After the attempted coup in July 2016, the violence of PKK tactics increased with the use of  improvised explosive devices (IEDs) and kidnapping, assault and killing of political figures.   Ankara has matched the PKK’s ramp up in tactics, convinced that the group could be defeated militarily. “Ankara has declared an ‘all-out war’, intensifying military operations and advancing its domestic crackdown against alleged PKK supporters,” the ICG stated, citing the recent arrests of pro-Kurdish mayors, the closure of Kurdish media outlets, and the arrests of Peoples’ Democratic Party (HDP) lawmakers.

In 2016, Turkey suffered 18 major terror attacks, most of which were carried out by the PKK, its affiliate group, the Kurdistan Freedom Falcons (TAK), and ISIS.  In addition to its fight against the PKK and ISIS, Turkey has also, simultaneously, put forward a strong fight against the Revolutionary People’s Liberation Party-Front (DHKP-C), as well as the Gülenist Terror Group (FETÖ) which carried out the July 15 coup attempt.

In 2017, the Turkish government is expected to continue its offensive against the PKK locally and in its cross-border operations, which may include an expansion of cross-border operations into northern Iraq, to fight PKK targets, including the Qandil Mountains and Sinjar, in addition to the expansion of Operation Euphrates Shield into areas held by the PKK’s Syrian offshoot, the PYD, in northern Syria.

In his recent speeches, Interior Minister Süleyman Soylu has particularly voiced that 2017 will be the worst year yet for the PKK.

“I say clearly that these are their good days. After April, they will be surprised to see what is happening to them, as their end will come soon. We will decisively continue our fight during the winter,” Interior Minister Soylu said on Dec. 8, during his visit to the eastern Van province.

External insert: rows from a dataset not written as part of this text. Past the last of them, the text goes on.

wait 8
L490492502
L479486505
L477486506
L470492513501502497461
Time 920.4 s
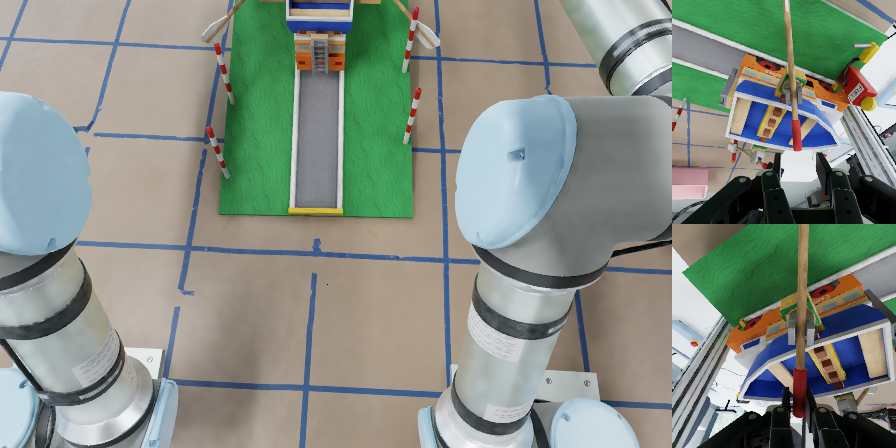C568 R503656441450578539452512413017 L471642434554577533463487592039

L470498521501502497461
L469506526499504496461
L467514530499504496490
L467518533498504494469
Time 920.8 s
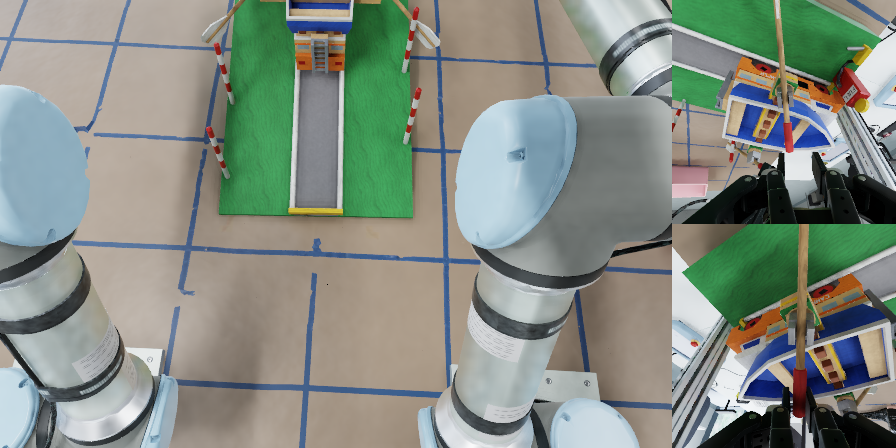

The PKK, distanced itself on the Reina New Years nightclub attack.  “No Kurdish forces have anything to do with this attack,” it said in a statement. “The Kurdish freedom fight is also the fight for democratization of Turkey. That’s why we won’t target innocent and civilian people.”

ISIS took responsibility for the bombing.

No end is in sight for the armed conflict between these three groups.